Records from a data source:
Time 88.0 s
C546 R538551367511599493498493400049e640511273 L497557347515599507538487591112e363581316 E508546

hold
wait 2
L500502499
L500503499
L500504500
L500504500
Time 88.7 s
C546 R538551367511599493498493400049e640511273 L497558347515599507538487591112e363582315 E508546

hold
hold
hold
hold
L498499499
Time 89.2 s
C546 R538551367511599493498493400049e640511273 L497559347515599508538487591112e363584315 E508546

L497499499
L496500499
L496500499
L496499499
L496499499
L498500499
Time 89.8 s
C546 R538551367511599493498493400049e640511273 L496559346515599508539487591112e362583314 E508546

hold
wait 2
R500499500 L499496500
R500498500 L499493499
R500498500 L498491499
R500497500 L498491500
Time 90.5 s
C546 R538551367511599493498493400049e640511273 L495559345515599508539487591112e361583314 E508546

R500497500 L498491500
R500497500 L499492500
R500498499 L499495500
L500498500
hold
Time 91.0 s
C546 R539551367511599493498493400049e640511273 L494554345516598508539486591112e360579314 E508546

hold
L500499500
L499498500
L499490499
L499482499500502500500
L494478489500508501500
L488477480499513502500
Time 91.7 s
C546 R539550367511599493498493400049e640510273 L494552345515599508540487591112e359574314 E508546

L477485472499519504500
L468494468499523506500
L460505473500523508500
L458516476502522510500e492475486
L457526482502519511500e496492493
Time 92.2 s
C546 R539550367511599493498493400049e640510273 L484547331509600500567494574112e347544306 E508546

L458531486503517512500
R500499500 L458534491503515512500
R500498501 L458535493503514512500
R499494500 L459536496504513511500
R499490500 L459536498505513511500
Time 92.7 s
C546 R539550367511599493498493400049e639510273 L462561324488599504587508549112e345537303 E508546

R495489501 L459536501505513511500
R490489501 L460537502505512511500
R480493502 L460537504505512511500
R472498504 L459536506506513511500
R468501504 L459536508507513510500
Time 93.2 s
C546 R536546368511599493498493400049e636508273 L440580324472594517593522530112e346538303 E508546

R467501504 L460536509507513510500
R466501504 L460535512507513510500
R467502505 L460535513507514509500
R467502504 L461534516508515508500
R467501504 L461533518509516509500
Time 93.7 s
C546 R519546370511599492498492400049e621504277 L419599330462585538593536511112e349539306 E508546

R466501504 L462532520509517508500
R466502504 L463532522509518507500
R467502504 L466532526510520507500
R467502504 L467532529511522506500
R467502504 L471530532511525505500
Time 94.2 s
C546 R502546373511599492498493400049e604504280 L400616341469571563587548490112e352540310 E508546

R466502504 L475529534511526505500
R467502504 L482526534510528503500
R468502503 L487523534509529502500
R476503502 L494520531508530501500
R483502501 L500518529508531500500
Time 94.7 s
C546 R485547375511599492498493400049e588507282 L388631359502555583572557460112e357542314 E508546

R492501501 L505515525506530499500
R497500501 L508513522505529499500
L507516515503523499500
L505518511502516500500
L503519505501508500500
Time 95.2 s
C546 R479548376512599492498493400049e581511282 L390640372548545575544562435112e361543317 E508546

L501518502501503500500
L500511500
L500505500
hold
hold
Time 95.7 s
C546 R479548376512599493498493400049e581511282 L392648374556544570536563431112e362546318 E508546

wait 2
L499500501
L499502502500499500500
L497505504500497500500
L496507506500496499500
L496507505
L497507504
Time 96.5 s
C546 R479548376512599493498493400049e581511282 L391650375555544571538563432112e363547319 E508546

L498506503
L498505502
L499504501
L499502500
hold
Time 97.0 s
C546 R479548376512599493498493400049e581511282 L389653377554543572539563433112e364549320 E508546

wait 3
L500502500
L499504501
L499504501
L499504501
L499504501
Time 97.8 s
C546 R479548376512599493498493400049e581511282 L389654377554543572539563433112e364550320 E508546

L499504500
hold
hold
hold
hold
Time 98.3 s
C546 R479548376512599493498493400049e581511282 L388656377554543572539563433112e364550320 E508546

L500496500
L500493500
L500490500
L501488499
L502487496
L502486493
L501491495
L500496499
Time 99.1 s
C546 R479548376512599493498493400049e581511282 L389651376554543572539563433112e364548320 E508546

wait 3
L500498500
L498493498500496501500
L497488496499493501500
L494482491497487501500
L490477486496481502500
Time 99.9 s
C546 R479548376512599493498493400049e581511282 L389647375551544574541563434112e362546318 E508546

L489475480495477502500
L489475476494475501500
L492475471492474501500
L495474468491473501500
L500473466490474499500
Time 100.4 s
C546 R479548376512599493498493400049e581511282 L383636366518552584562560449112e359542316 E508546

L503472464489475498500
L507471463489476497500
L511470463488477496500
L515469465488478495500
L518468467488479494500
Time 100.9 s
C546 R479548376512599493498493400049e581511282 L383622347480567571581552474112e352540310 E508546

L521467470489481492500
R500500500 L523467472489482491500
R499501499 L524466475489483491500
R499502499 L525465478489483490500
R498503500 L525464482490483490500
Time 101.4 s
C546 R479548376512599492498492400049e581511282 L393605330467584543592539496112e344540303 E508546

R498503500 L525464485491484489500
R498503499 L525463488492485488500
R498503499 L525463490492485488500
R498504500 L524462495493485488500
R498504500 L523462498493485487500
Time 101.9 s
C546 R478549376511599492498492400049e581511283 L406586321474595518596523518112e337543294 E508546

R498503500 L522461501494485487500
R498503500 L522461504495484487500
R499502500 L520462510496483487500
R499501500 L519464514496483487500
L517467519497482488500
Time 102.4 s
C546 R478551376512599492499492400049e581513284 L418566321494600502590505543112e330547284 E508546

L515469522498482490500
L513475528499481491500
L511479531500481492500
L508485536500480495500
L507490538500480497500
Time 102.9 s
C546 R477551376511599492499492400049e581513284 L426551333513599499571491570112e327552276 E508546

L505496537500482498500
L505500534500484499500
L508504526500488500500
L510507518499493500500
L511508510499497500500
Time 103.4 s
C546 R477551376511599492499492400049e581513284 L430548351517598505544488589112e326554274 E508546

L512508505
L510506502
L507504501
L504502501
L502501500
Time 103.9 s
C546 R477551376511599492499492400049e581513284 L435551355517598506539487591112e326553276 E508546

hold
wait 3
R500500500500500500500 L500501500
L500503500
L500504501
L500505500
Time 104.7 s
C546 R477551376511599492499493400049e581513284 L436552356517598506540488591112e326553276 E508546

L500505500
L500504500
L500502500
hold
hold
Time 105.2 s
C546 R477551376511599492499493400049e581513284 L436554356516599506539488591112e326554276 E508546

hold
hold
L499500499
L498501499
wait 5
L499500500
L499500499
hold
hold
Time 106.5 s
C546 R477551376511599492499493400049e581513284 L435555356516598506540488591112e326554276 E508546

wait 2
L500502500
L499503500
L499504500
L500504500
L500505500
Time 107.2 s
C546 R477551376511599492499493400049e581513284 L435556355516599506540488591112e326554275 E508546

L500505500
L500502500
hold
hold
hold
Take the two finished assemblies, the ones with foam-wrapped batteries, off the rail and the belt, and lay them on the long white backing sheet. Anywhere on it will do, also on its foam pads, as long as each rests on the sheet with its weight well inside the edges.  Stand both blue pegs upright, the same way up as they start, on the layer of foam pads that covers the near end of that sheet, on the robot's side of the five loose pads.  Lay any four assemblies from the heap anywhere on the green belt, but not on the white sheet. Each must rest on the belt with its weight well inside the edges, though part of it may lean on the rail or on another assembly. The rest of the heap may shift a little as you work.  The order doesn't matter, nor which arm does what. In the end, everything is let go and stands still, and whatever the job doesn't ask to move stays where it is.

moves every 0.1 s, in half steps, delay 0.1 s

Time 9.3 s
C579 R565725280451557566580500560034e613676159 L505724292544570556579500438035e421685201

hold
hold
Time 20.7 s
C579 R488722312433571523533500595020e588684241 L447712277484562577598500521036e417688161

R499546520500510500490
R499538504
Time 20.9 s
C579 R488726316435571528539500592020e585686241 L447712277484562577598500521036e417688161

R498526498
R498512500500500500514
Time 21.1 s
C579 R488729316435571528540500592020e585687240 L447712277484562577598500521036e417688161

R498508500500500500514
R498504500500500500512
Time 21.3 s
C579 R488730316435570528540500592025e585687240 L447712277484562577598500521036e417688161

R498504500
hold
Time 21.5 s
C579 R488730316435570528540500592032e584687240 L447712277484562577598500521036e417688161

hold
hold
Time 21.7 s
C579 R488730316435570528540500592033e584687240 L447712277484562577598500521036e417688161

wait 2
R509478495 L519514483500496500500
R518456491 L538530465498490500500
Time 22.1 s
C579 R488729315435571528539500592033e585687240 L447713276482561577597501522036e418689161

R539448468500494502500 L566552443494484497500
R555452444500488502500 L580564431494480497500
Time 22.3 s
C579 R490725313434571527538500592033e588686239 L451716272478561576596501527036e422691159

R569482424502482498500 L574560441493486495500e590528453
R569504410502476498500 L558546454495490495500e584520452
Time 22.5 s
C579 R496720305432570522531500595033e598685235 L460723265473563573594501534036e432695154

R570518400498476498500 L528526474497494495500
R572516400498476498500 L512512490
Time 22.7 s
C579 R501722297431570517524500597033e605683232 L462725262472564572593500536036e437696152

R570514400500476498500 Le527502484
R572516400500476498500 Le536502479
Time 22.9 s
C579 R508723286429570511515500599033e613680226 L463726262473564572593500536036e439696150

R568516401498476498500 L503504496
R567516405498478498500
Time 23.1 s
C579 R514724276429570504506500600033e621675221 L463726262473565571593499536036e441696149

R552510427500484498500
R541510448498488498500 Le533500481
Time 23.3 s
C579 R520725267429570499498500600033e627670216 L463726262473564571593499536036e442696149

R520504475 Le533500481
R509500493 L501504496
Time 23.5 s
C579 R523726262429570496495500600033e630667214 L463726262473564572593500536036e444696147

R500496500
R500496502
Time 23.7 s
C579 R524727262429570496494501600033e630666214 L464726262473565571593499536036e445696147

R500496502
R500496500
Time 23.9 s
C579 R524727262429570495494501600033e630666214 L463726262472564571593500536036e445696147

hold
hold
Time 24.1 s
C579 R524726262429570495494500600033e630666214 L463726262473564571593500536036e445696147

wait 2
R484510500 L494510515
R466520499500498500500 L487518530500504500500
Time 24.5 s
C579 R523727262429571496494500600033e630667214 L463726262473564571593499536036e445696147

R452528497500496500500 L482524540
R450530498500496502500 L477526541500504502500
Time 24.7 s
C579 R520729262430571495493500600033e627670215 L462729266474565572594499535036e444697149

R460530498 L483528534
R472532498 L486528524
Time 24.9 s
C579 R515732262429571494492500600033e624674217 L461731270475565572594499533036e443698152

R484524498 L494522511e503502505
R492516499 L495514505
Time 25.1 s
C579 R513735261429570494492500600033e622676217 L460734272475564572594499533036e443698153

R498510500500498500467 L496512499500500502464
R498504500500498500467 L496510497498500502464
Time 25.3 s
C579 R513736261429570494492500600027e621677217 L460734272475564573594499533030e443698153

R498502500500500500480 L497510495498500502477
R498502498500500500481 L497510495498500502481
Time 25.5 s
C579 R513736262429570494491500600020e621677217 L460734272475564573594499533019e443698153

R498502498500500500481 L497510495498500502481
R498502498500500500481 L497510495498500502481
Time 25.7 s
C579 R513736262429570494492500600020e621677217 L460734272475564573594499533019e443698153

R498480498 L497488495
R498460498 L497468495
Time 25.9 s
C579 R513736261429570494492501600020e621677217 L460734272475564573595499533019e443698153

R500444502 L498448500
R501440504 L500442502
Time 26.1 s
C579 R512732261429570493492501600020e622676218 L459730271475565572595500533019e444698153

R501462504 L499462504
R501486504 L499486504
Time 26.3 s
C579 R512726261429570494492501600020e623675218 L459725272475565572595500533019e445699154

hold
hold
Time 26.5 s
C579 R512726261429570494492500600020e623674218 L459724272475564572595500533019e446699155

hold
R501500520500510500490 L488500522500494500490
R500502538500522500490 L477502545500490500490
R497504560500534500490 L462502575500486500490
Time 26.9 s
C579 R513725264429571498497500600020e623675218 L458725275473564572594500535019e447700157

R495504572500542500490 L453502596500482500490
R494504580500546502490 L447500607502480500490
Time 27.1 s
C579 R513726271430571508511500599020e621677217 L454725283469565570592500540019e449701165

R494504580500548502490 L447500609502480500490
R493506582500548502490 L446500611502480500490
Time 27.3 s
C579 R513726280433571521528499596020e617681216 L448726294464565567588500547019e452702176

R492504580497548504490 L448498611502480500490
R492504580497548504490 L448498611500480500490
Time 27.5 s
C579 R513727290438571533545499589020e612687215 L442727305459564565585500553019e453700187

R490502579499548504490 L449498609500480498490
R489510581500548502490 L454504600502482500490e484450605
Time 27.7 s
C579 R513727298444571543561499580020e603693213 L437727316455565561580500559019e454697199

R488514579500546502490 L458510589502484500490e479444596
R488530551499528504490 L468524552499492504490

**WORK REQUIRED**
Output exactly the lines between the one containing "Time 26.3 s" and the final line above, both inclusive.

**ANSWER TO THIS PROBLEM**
Time 26.3 s
C579 R512726261429570494492501600020e623675218 L459725272475565572595500533019e445699154

hold
hold
Time 26.5 s
C579 R512726261429570494492500600020e623674218 L459724272475564572595500533019e446699155

hold
R501500520500510500490 L488500522500494500490
R500502538500522500490 L477502545500490500490
R497504560500534500490 L462502575500486500490
Time 26.9 s
C579 R513725264429571498497500600020e623675218 L458725275473564572594500535019e447700157

R495504572500542500490 L453502596500482500490
R494504580500546502490 L447500607502480500490
Time 27.1 s
C579 R513726271430571508511500599020e621677217 L454725283469565570592500540019e449701165

R494504580500548502490 L447500609502480500490
R493506582500548502490 L446500611502480500490
Time 27.3 s
C579 R513726280433571521528499596020e617681216 L448726294464565567588500547019e452702176

R492504580497548504490 L448498611502480500490
R492504580497548504490 L448498611500480500490
Time 27.5 s
C579 R513727290438571533545499589020e612687215 L442727305459564565585500553019e453700187

R490502579499548504490 L449498609500480498490
R489510581500548502490 L454504600502482500490e484450605
Time 27.7 s
C579 R513727298444571543561499580020e603693213 L437727316455565561580500559019e454697199

R488514579500546502490 L458510589502484500490e479444596
R488530551499528504490 L468524552499492504490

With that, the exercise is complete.